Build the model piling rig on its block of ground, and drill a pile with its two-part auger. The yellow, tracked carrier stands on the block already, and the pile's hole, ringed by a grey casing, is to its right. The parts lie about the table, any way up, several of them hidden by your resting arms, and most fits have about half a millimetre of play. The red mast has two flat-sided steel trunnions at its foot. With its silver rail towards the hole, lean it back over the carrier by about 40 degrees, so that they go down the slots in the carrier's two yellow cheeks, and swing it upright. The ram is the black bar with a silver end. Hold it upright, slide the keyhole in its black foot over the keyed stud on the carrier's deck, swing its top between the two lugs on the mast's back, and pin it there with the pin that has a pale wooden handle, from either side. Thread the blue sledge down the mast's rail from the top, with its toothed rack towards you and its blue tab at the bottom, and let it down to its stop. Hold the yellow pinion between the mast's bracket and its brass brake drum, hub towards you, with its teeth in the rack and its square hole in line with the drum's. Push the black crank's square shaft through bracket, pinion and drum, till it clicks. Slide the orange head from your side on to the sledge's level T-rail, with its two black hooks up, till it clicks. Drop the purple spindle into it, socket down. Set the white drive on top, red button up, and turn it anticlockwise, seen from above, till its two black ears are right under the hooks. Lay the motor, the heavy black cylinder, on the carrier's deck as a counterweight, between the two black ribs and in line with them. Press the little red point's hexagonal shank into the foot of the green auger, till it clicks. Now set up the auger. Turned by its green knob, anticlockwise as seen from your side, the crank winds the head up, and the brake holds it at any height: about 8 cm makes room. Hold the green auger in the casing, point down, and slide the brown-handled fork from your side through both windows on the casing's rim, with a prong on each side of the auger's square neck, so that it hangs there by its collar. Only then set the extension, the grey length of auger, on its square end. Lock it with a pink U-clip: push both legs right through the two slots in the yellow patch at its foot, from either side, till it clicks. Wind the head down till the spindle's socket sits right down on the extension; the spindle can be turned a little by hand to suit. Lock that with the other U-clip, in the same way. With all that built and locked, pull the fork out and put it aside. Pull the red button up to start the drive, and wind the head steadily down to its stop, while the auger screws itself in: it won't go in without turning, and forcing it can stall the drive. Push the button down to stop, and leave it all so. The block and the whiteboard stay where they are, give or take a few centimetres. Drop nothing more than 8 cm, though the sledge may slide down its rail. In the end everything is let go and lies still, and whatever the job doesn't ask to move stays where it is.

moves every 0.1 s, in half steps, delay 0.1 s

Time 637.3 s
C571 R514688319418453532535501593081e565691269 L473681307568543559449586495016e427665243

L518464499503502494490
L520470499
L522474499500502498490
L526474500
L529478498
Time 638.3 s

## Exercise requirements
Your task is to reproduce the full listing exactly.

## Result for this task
Build the model piling rig on its block of ground, and drill a pile with its two-part auger. The yellow, tracked carrier stands on the block already, and the pile's hole, ringed by a grey casing, is to its right. The parts lie about the table, any way up, several of them hidden by your resting arms, and most fits have about half a millimetre of play. The red mast has two flat-sided steel trunnions at its foot. With its silver rail towards the hole, lean it back over the carrier by about 40 degrees, so that they go down the slots in the carrier's two yellow cheeks, and swing it upright. The ram is the black bar with a silver end. Hold it upright, slide the keyhole in its black foot over the keyed stud on the carrier's deck, swing its top between the two lugs on the mast's back, and pin it there with the pin that has a pale wooden handle, from either side. Thread the blue sledge down the mast's rail from the top, with its toothed rack towards you and its blue tab at the bottom, and let it down to its stop. Hold the yellow pinion between the mast's bracket and its brass brake drum, hub towards you, with its teeth in the rack and its square hole in line with the drum's. Push the black crank's square shaft through bracket, pinion and drum, till it clicks. Slide the orange head from your side on to the sledge's level T-rail, with its two black hooks up, till it clicks. Drop the purple spindle into it, socket down. Set the white drive on top, red button up, and turn it anticlockwise, seen from above, till its two black ears are right under the hooks. Lay the motor, the heavy black cylinder, on the carrier's deck as a counterweight, between the two black ribs and in line with them. Press the little red point's hexagonal shank into the foot of the green auger, till it clicks. Now set up the auger. Turned by its green knob, anticlockwise as seen from your side, the crank winds the head up, and the brake holds it at any height: about 8 cm makes room. Hold the green auger in the casing, point down, and slide the brown-handled fork from your side through both windows on the casing's rim, with a prong on each side of the auger's square neck, so that it hangs there by its collar. Only then set the extension, the grey length of auger, on its square end. Lock it with a pink U-clip: push both legs right through the two slots in the yellow patch at its foot, from either side, till it clicks. Wind the head down till the spindle's socket sits right down on the extension; the spindle can be turned a little by hand to suit. Lock that with the other U-clip, in the same way. With all that built and locked, pull the fork out and put it aside. Pull the red button up to start the drive, and wind the head steadily down to its stop, while the auger screws itself in: it won't go in without turning, and forcing it can stall the drive. Push the button down to stop, and leave it all so. The block and the whiteboard stay where they are, give or take a few centimetres. Drop nothing more than 8 cm, though the sledge may slide down its rail. In the end everything is let go and lies still, and whatever the job doesn't ask to move stays where it is.

moves every 0.1 s, in half steps, delay 0.1 s

Time 637.3 s
C571 R514688319418453532535501593081e565691269 L473681307568543559449586495016e427665243

L518464499503502494490
L520470499
L522474499500502498490
L526474500
L529478498
Time 638.3 s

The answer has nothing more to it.